The classification of recycling process is clearly discussed in this section and
it is very useful to recognize the type of recycling process that is involved in this
study. Besides, the recycling material has several limitation in order to maintain the
performance of quality material same as virgin material. This issue will discuss in
the next section.
13
2.3 Limitations of Recycled Plastic
The biggest challenge of recycling process is to maintain the polymer
performance within levels, which allow the material reuse in the same or other
particular purpose. Almost all established plastic industry are preferred the virgin
plastic resin to ensure and secure the properties of the material meet their product
requirement especially in food packaging sector, medical tool and for baby product
(Eureka Recycling, 2009). Although plastic waste undergoes several recycle process
and a comprehensive treatments is needed to ensure it as pure as possible.
Basically the properties of recycled plastic have changes after recycling
process particularly on physical properties such as material purity, thermal and
mechanical properties. This phenomenon occur during reprocessing operation that is
caused degradation effect and directly change the molecular structure where it gives
side effect on the mechanical performance and on the rheological characteristics
(Scaffaro, 2012).
Contamination with impurities material often appears on recycling plastic
because uncontrolled waste material during segregation process. The contamination
recycled plastic are referred in various form such as dirt, partially oxidized polymers,
printing inks, paper, pesticides, metals, additives and so on (Scheirs 1996). Normally
it happens to post-consumer waste because they are not classified the plastic waste
properly follow their type and mixed with other element. Ruifeng and Rakesh
(2001) were claimed in their study that 1% impurity of polymeric have enough to
decrease certain mechanical properties. It means more than 99% purity of polymer is
needed to sustain their originality of material properties. In addition, the blending of
difference types of polymer could be treated as impurity because the microstructure
14
it formed, incompatible each other and contribute the fraction in microstructure.

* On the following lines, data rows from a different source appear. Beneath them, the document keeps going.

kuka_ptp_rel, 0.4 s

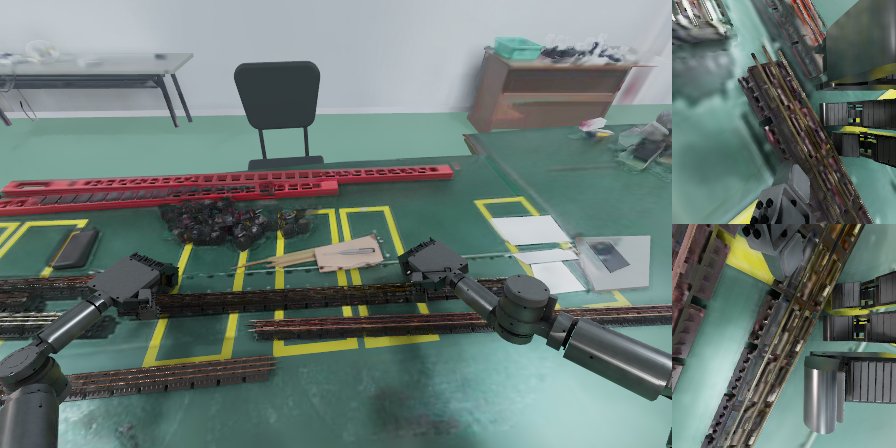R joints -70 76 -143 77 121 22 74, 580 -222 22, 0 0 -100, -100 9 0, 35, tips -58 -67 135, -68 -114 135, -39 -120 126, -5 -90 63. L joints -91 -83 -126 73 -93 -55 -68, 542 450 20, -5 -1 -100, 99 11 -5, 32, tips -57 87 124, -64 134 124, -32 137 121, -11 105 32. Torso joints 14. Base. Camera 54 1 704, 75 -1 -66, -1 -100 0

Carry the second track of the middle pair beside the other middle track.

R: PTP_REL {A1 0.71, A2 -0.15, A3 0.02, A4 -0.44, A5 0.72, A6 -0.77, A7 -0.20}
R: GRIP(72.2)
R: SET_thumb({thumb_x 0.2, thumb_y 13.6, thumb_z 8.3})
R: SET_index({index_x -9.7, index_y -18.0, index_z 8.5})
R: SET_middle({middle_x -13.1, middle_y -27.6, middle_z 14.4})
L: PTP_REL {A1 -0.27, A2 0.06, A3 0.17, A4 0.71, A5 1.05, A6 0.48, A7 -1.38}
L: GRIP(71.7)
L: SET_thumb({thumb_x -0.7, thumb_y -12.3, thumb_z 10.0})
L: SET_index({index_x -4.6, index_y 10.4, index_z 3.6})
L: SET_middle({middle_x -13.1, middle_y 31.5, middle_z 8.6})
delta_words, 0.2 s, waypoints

Mathew and Thomas (2003) has proved in their study that incompatible blending
polymer can induces the poor adhesion of microstructure and the polymeric fraction
which influences the performance of material properties.
Thermal degradation is also one of the effects in polymer recycling process.
Generally, thermal degradation occurred when the polymer is overheated exceeding
the service temperature until the primary chemical bonding are separated or known
as molecular scission (Van & Klass, 2009). Once the microstructure of the polymer
is changes due to thermal degradation, there has some effect are induced on their
important mechanical properties such as stiffness, tensile strength and impact
resistance (Moeller, 2008). Vilapna et al. (2006) discovered in their study that multi
recycle polymer will alter the oxidative stability in polymer, hence it significantly
influence the elongation properties of material. Besides, Karahaloiu and Tarantili
(2009) also agreed that thermal degradation occur during reprocessing polymer will
induced the microstructure chain scission and influences the mechanical and
rheological performance of material.
2.4 Plastic Gear
The term 'gear' can be considered as a basic component of machine in
human's life application. The revolution of gears application is begins since the
invention of rotating machinery that used in generating power and motion transfer
(Drago, 1998). The gear applications have received a special attention around the
world due to their unique features in term of technical operation. At the beginning of
creation, the gears have been made from wood. In eighteenth century, during the
British industrial revolution, the metal gear design and manufacturing is rapidly
15
developed. Indeed, the development of gear technology is keep expanding till today
especially in materials and design improvement. Modern metallurgy is significantly
contributed to the variety of gear application; i.e. in the automotive industry as well
as electric and electronic devices (Mallesh et al., 2009).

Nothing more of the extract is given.